The report, by think-tank the King's Fund, claims that news values are distorting health priorities. Although the deaths-per-news-story analysis is meant as no more than a crude measure designed to provoke debate about media health coverage, it gives some idea of how news reports on relatively small or unproven risks—such as bovine spongiform encephalopathy (BSE) and the MMR (measles, mumps, and rubella) vaccine—vastly outweigh reports on “major killers,” such as obesity.
This deaths-per-news-story analysis reveals a similar pattern in newspaper news. It takes 4444 deaths from smoking, 846 from alcohol, and 2538 from obesity to merit a story in a newspaper, compared with 0.375 deaths from measles, 1.5 from vCJD, and 22.5 from AIDS. However, in newspaper features pages it takes 173 alcohol related and 468 obesity related deaths to merit a story, compared with 0.12 deaths from measles, 0.38 from vCJD, and 6.16 from AIDS.
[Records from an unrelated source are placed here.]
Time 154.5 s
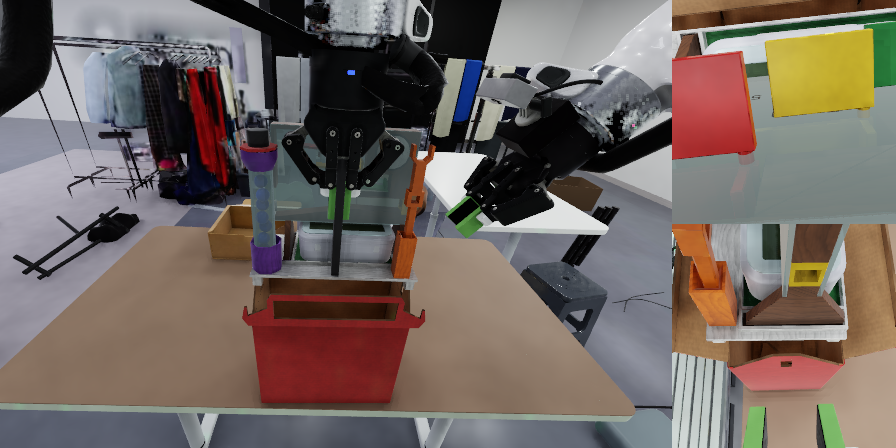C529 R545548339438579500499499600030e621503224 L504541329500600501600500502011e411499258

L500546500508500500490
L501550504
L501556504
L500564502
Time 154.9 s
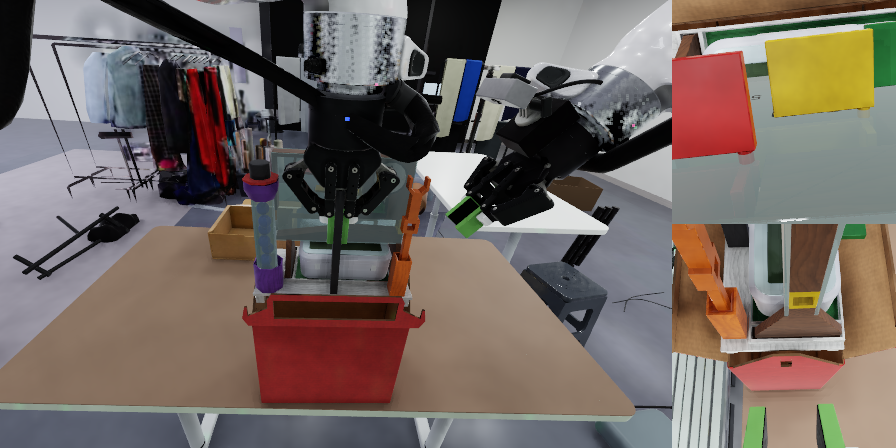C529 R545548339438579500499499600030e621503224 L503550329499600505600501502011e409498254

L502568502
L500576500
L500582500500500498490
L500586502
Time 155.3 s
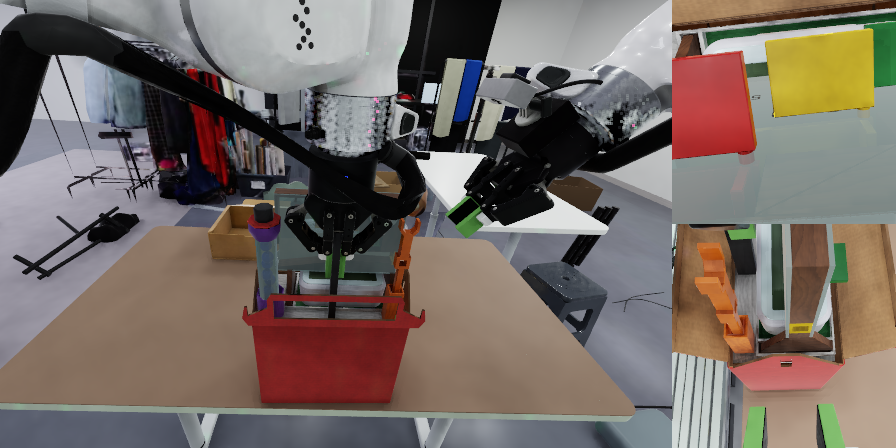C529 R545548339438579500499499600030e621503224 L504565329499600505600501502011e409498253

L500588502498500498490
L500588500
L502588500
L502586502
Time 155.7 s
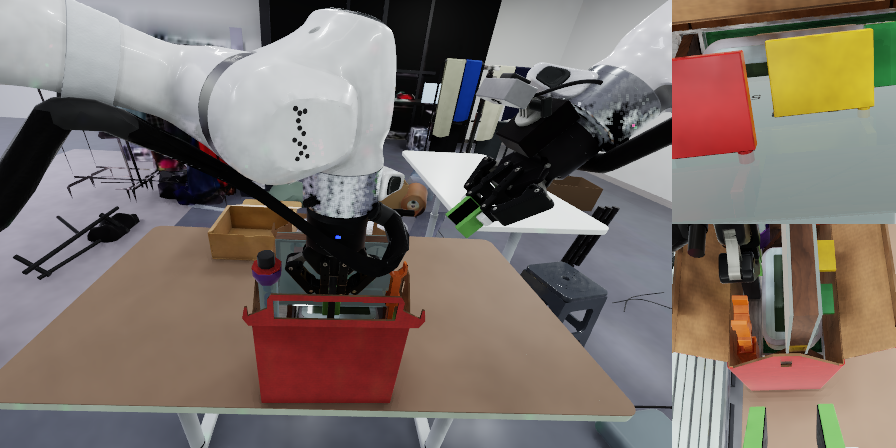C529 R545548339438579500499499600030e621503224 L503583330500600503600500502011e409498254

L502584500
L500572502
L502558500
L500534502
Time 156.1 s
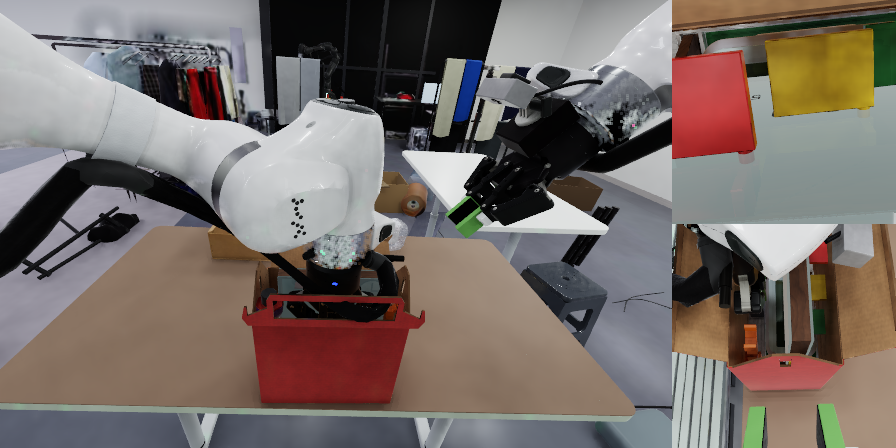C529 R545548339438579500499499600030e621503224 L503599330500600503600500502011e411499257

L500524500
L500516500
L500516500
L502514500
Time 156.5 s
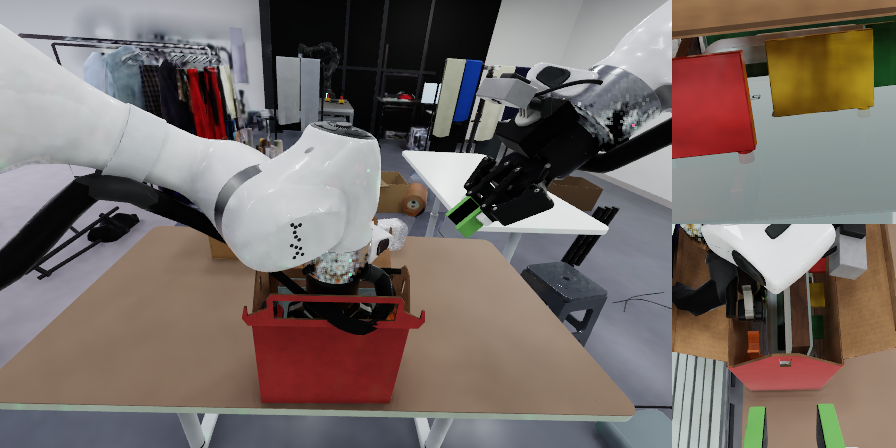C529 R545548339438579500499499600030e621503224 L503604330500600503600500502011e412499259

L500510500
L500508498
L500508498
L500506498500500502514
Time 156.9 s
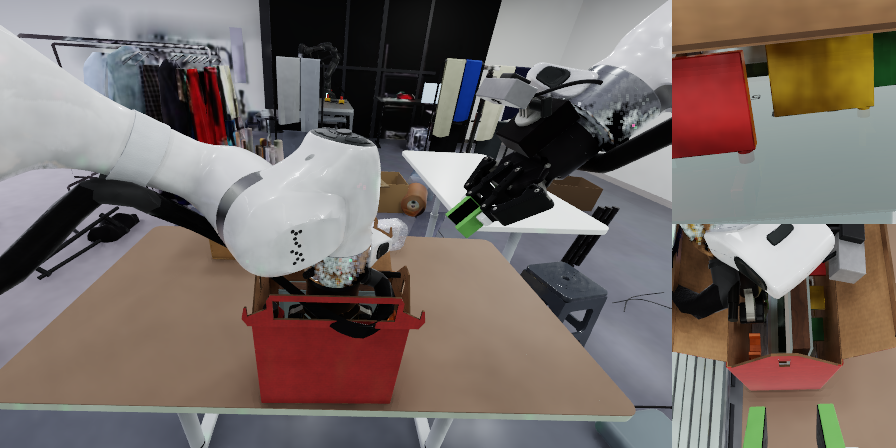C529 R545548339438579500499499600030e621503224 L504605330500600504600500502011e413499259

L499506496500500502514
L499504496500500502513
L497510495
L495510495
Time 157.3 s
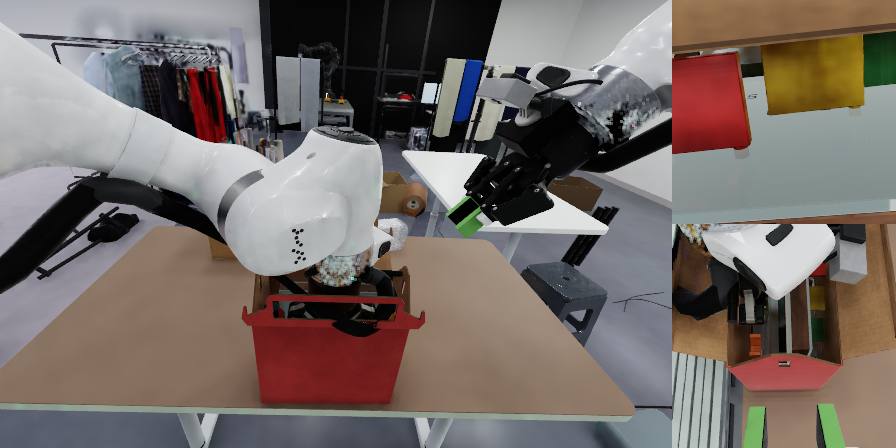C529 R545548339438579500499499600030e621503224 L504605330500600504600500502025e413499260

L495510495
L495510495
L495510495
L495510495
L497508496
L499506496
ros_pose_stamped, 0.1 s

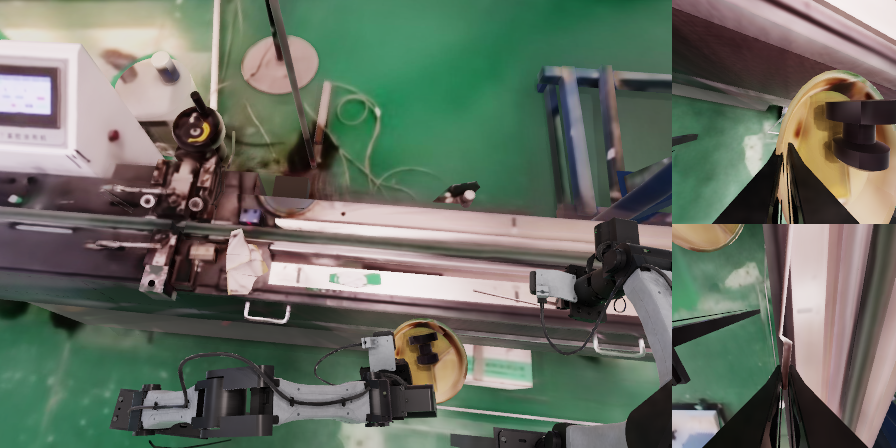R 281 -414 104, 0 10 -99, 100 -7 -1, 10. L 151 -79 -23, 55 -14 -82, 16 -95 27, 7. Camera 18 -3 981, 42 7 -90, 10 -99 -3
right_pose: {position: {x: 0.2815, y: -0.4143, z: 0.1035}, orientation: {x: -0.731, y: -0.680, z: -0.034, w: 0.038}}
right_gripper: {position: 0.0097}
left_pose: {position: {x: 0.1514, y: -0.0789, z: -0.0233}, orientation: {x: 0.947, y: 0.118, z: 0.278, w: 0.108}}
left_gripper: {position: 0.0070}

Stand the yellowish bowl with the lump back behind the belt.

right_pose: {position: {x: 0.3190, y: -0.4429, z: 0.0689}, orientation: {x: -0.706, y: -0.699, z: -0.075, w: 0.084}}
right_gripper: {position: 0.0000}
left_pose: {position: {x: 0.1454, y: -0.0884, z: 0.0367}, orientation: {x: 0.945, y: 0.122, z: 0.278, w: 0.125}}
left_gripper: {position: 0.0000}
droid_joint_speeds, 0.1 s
Health in the News: Risk, Reporting and Media Influence is based on an analysis of health related stories in three BBC programmes—BBC News at Ten O'Clock, News-night, and BBC Radio 5 Live—and three newspapers—the Daily Mirror, the Daily Mail, and the Guardian. It sought to ask three questions: to what extent did news coverage of health related issues reflect mortality risks shown in health data? If the balance of health news coverage was seriously out of proportion with actual risks to health, how much did that matter? And could and should anything be done about it?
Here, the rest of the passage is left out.